In part this is because it involves Mr. Slim, 71, whose wealth has turned him into Mexico’s most contradictory business personality. Forbes estimates his fortune at $74 billion, swelled by other interests in banking, infrastructure and mining.
While some Mexicans admire his acumen, others say they believe that his control over the $35 billion telecommunications market has done enormous damage to the economy.
Although prices for many services have come down over the last few years, Mexico’s telecoms still rank among the more expensive of the 34 mostly developed countries in the O.E.C.D., though Mr. Slim argues against the organization’s adjustment for exchange rates.
In broadband penetration, Mexico is at the bottom of the O.E.C.D. table and is falling behind countries like Brazil and Argentina.
Over the years, though, foreign telecommunications companies have mostly given up on Mexico because of the dominance of Telmex and Telcel.
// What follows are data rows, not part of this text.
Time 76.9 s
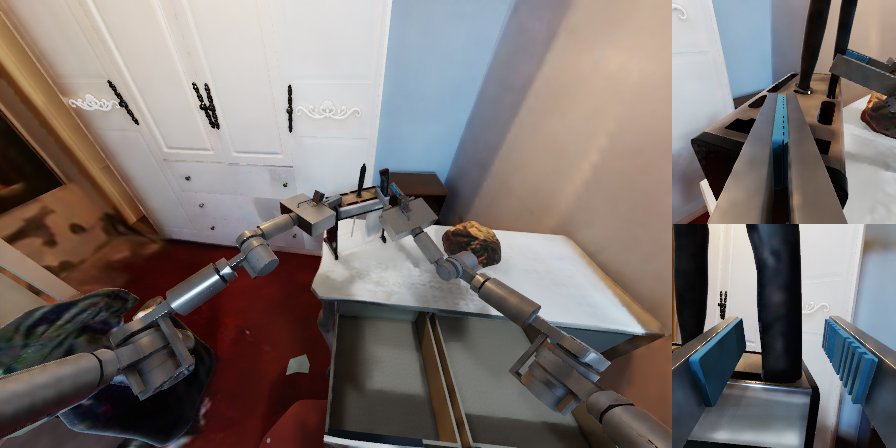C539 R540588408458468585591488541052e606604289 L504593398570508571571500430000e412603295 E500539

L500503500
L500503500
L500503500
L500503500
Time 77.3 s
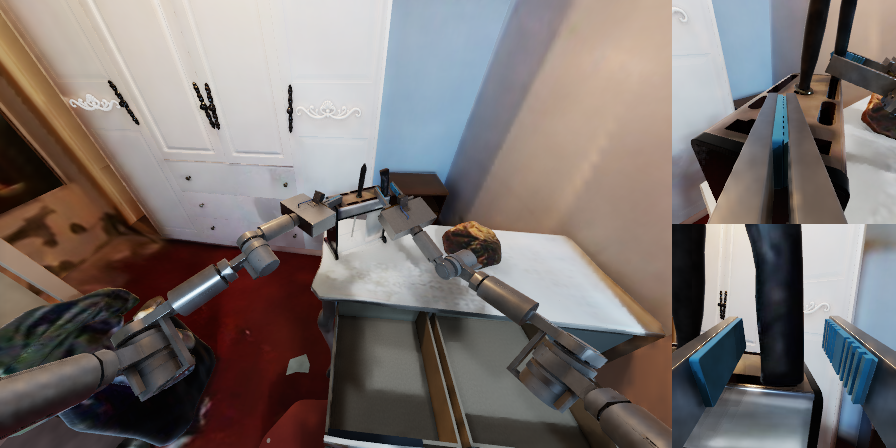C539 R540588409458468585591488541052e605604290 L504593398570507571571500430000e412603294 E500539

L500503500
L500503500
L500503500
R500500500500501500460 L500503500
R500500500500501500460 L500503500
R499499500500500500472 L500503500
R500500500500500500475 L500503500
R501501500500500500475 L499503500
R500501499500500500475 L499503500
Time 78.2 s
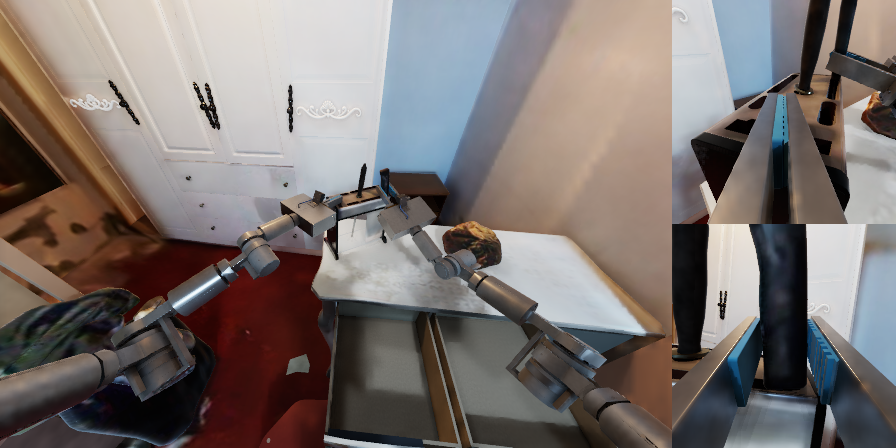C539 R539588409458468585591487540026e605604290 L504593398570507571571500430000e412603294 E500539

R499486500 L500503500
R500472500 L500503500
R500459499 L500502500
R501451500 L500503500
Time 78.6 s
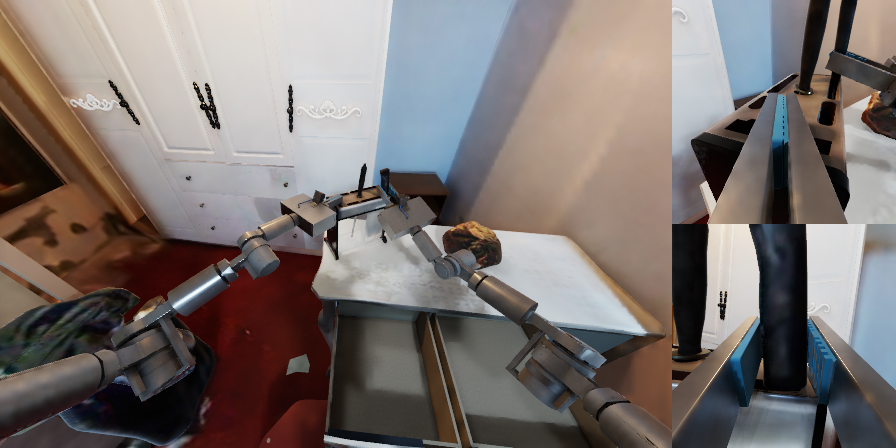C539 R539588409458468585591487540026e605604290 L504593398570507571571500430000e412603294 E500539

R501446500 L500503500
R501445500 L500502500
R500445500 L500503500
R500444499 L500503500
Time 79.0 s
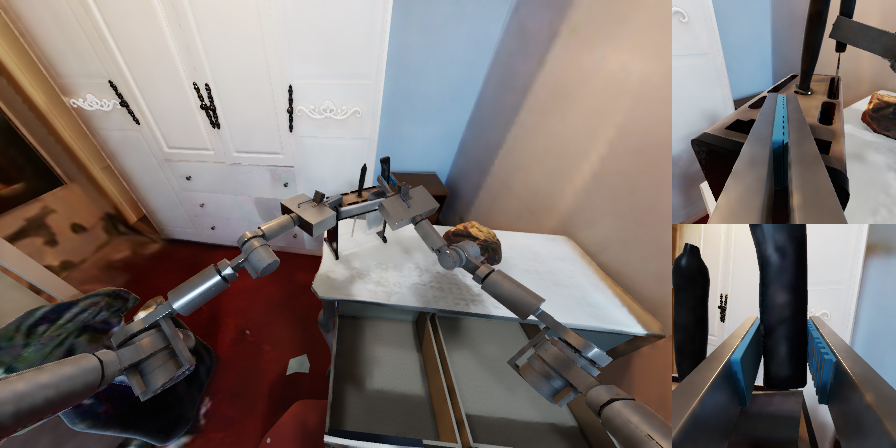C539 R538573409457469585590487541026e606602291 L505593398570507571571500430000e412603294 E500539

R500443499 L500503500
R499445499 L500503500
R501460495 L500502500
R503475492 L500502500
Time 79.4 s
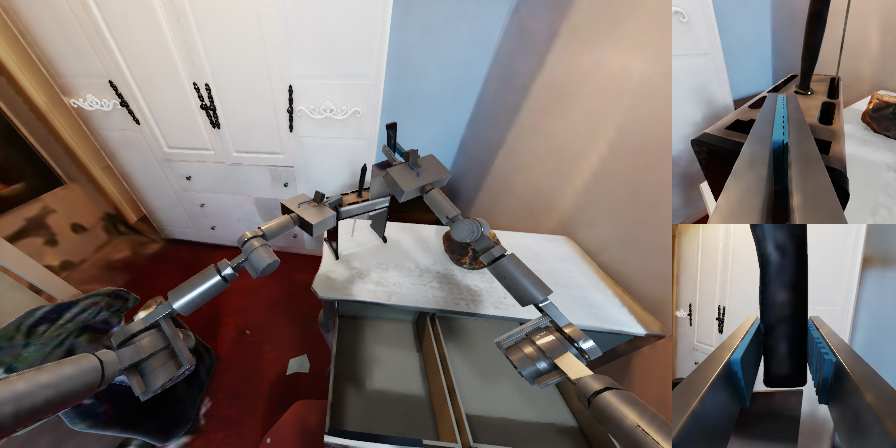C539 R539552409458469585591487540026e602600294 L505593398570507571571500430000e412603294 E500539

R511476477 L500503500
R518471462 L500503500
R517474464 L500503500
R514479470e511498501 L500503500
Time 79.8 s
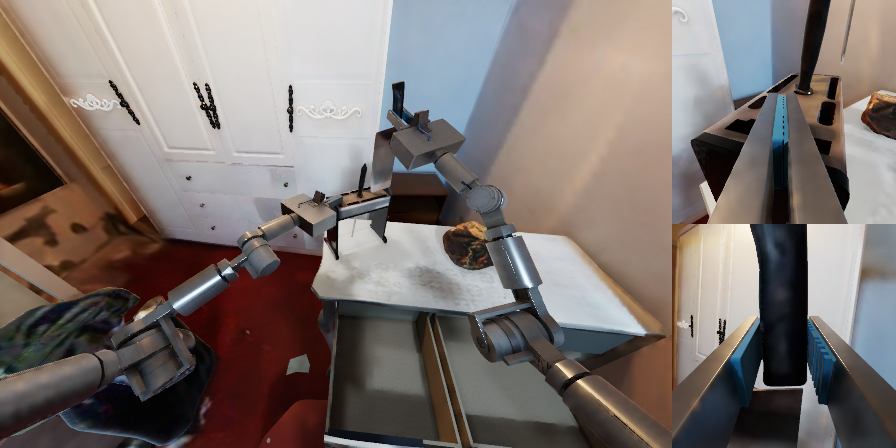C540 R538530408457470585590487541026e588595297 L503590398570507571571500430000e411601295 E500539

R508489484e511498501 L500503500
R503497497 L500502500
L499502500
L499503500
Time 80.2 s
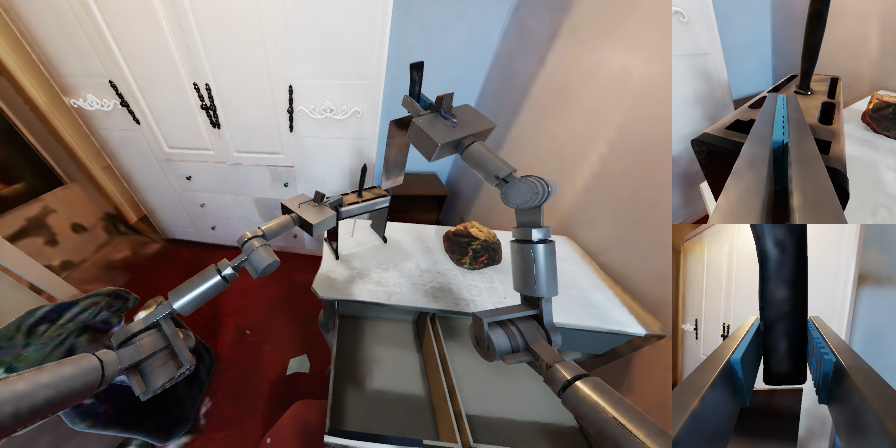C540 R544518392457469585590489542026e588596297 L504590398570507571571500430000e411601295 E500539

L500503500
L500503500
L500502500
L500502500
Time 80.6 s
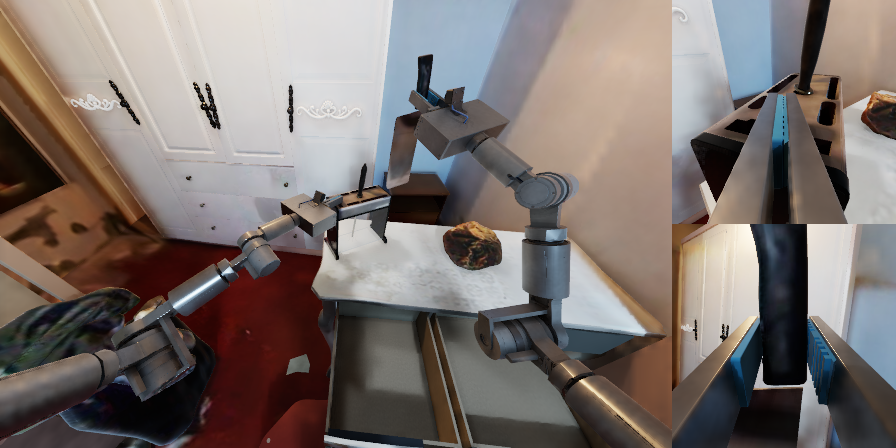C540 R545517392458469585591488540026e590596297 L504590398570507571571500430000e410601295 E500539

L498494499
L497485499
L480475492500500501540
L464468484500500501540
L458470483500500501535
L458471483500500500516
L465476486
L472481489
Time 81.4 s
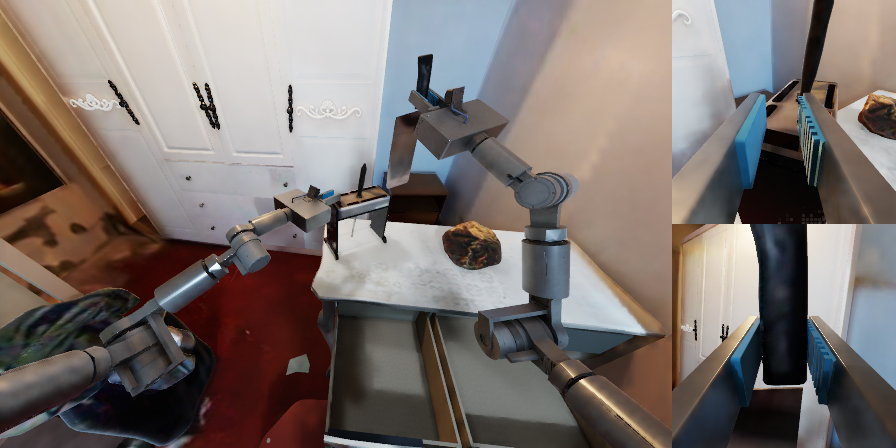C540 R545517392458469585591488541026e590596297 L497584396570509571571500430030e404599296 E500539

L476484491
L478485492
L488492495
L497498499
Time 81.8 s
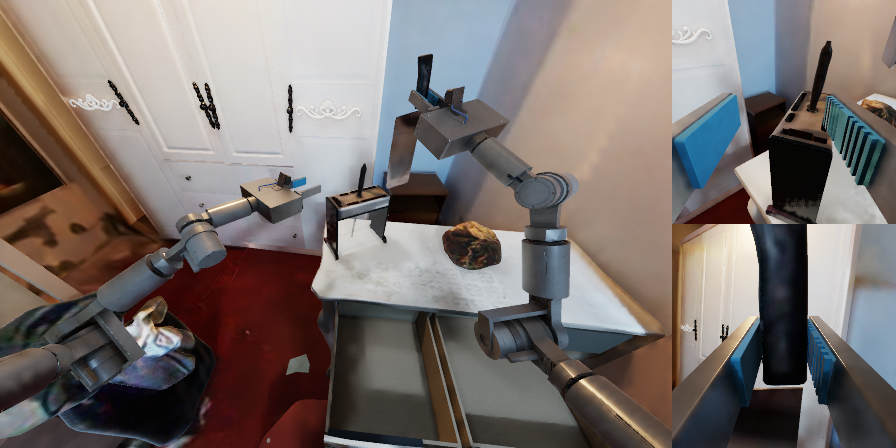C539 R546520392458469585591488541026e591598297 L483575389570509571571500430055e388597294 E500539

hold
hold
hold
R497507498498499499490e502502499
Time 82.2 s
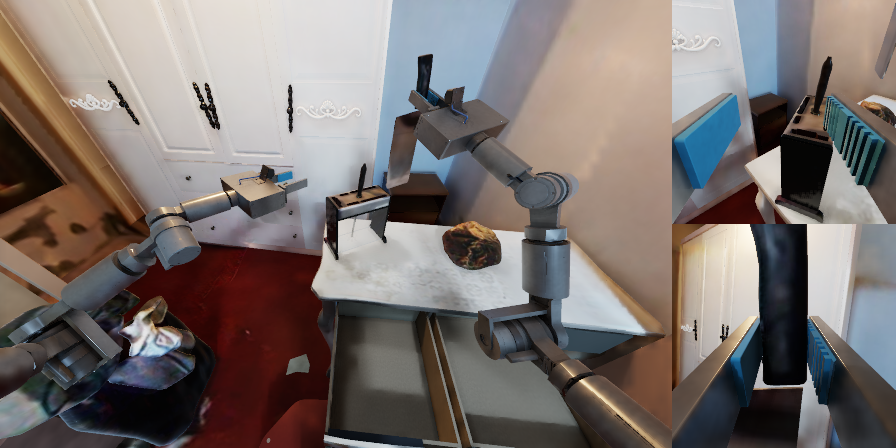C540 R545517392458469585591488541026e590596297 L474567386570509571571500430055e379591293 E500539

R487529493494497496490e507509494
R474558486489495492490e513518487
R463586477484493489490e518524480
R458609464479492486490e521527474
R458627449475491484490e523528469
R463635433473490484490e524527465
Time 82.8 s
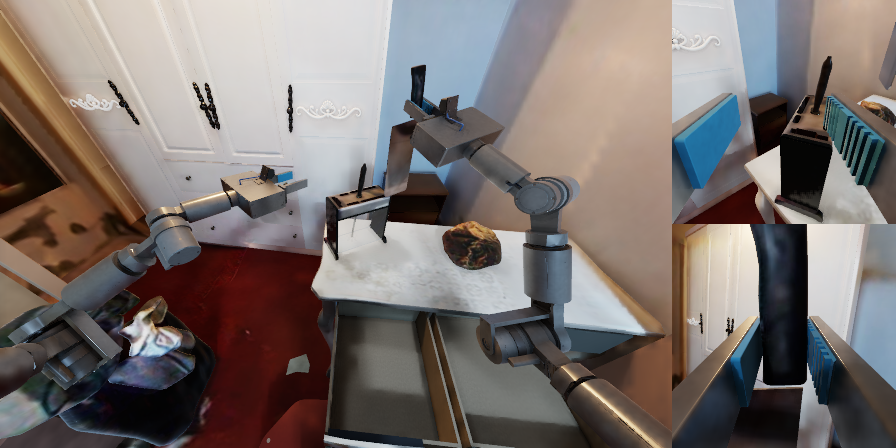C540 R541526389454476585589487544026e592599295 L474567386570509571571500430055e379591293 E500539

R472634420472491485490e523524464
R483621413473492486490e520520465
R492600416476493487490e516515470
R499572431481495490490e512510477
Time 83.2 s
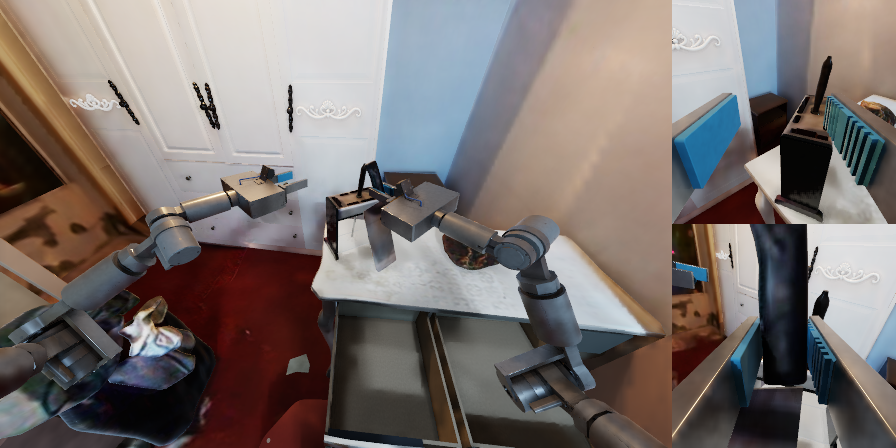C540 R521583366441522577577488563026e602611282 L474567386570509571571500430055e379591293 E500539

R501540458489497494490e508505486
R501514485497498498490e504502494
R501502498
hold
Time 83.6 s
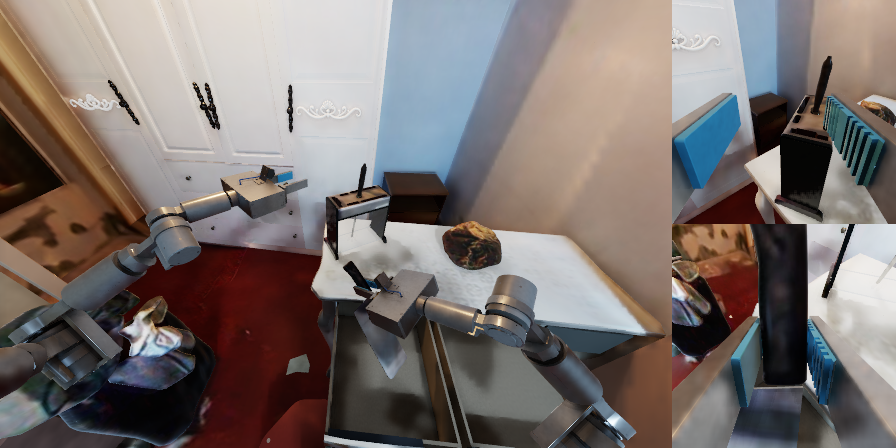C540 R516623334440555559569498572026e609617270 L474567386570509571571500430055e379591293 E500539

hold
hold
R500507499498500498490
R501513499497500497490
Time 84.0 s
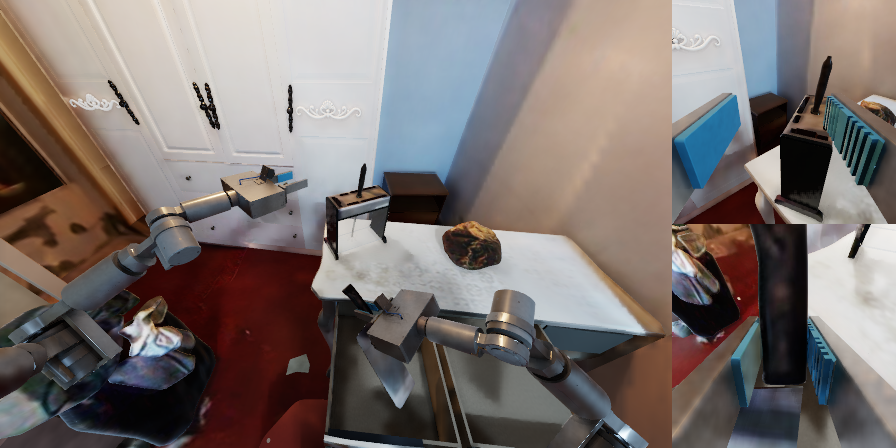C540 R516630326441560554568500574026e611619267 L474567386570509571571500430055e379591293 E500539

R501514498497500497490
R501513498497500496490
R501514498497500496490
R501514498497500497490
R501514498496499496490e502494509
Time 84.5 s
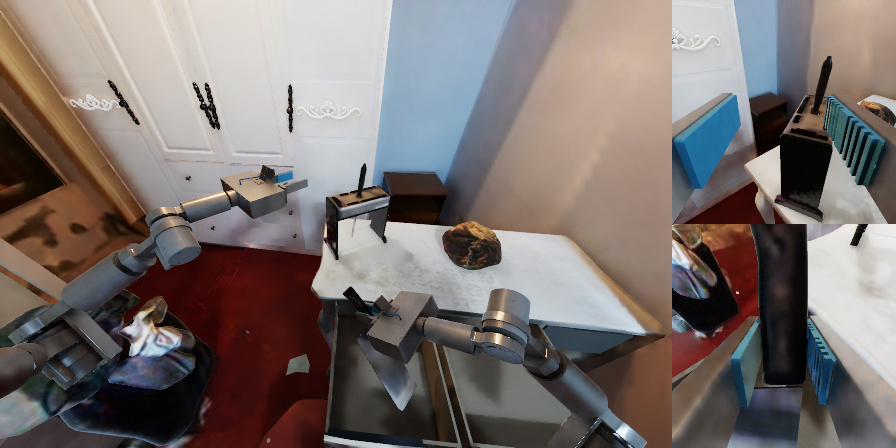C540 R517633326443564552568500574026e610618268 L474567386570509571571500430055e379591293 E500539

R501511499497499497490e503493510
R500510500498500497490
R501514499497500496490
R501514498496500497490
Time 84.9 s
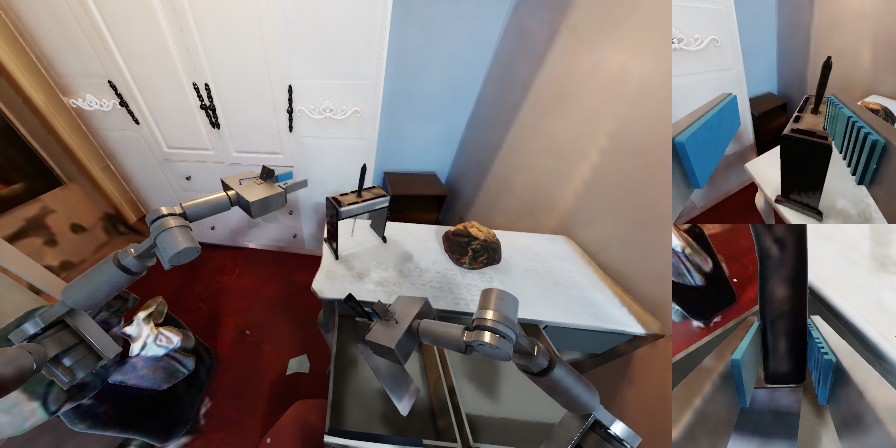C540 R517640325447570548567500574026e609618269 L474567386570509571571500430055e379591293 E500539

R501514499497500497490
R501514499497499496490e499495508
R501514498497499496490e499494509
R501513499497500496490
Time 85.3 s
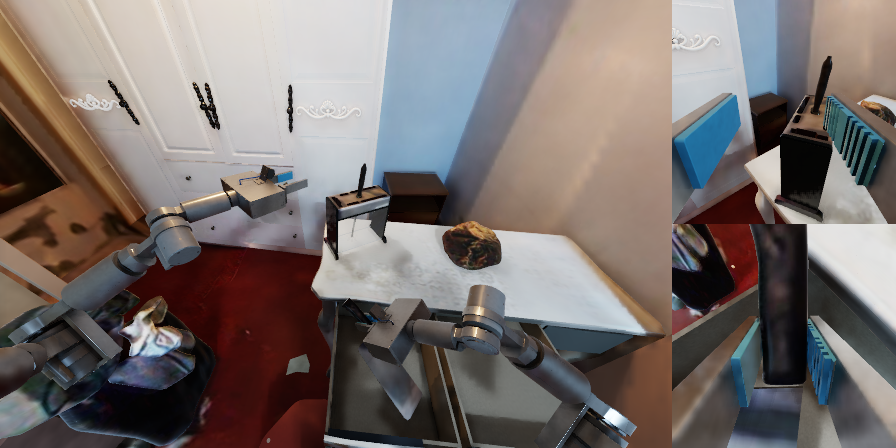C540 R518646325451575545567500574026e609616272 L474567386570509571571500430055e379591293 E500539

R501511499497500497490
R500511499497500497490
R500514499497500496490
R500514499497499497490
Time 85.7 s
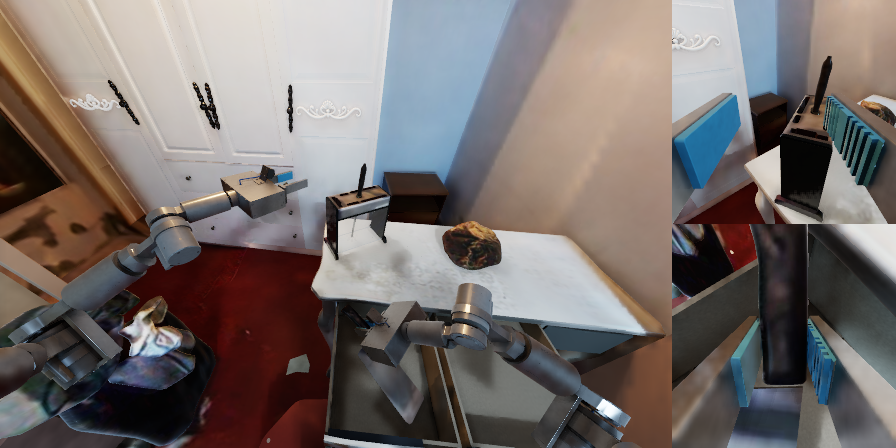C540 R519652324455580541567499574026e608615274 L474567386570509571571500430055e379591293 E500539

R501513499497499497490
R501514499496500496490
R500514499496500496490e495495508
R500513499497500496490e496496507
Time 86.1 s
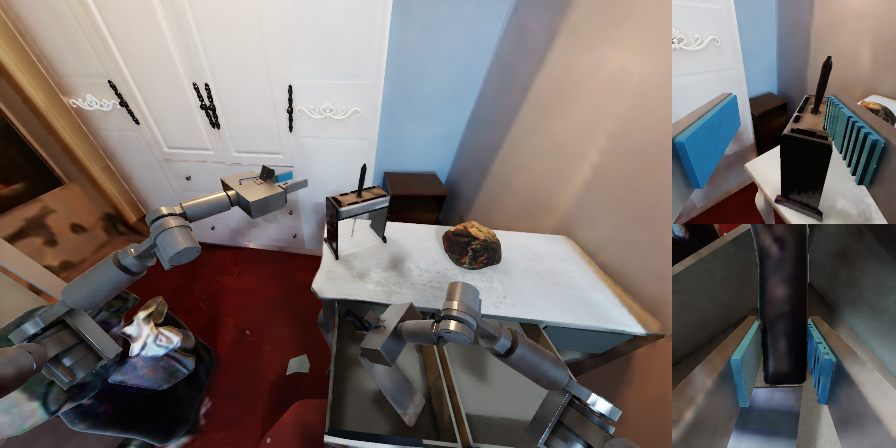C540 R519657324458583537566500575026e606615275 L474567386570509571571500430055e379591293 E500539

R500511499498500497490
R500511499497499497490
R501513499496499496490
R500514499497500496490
Last year, the government auctioned off radio spectrum in a bid to bring a new mobile competitor into the fray, and regulators tried to drum up interest from foreign investors.
“They said ‘Your country doesn’t interest me,’ ” said Mony de Swaan, the president of the Federal Telecommunications Commission, the main regulator.
They complained about the high fees they would have to pay Telcel to complete calls placed to phones on its network and also about foreign investment limits and Mr. Slim. “They said ‘I won’t compete with this gentleman,’ ” Mr. de Swaan said.
Now, Mr. Slim faces a strong homegrown rival. Televisa, the dominant Mexican broadcaster and one of the largest Spanish-language media companies in the world, has been building its own telecommunications network.
Controlled by the billionaire Emilio Azcárraga, 43, Televisa already offers phone and Internet service through its cable subsidiaries. Last month, it bought 50 percent of a small cellphone company, Iusacell, for $1.6 billion.
“You need someone with deep pockets for mobile,” said Jana Palacios Prieto, an analyst with the Mexican Competitiveness Institute. “They are a credible threat.”
Televisa says the government still has far to go to level the playing field. “Decisions that the government should have taken years ago are just being taken,” said Javier Tejado Dondé, Televisa’s director of information, “and they will be challenged in court. So, to say that we have reached a totally pro-competitive moment — I see that as very far off.”
But Mr. Azcárraga and Ricardo Salinas Pliego, who controls Iusacell and who has called for further regulation, have their own history of fighting back against regulation. Between them, they operate a virtual duopoly in broadcast television, more evidence, critics say, of how dominant a handful of powerful companies are in Mexico’s economy.
“What we’re seeing today is the government acting to channel the monopolies, not eliminate them,” said Ernesto Piedras, director of the Competitive Intelligence Unit, a telecom consultancy.
Since February, when Mr. Slim’s companies withdrew all their television advertising, he and the broadcasters have been in open warfare. Both sides ran ad campaigns accusing each other of bilking consumers and freezing out the competition.
That brought a reaction from the authorities.
In April, Mr. Pérez Motta of the Federal Competition Commission announced the fine against Telcel. The ruling argues that Telcel displaces competitors by charging them higher interconnection fees than it implicitly charges itself when it offers its customers free calls to Telcel phones.
Telcel called the commission’s timing opportunistic. “It appears that they are interfering in a dispute between carriers and taking sides in the general argument,” said Alejandro Cantú, general counsel for América Móvil. At the heart of all the disputes are the fees. Almost all Telcel’s competitors say the price Telcel wants them to pay is too high. Over all, these fees cost Mexican consumers an additional $6 billion a year, according to estimates from the competition commission. Mr. de Swaan’s agency has begun setting them at about 40 percent of what Telcel argues it needs to cover costs. The Supreme Court ruling requires the new lower fees to remain in place while disputes wind their way through the courts.
Mr. Cantú said Telcel still planned to contest the new fees.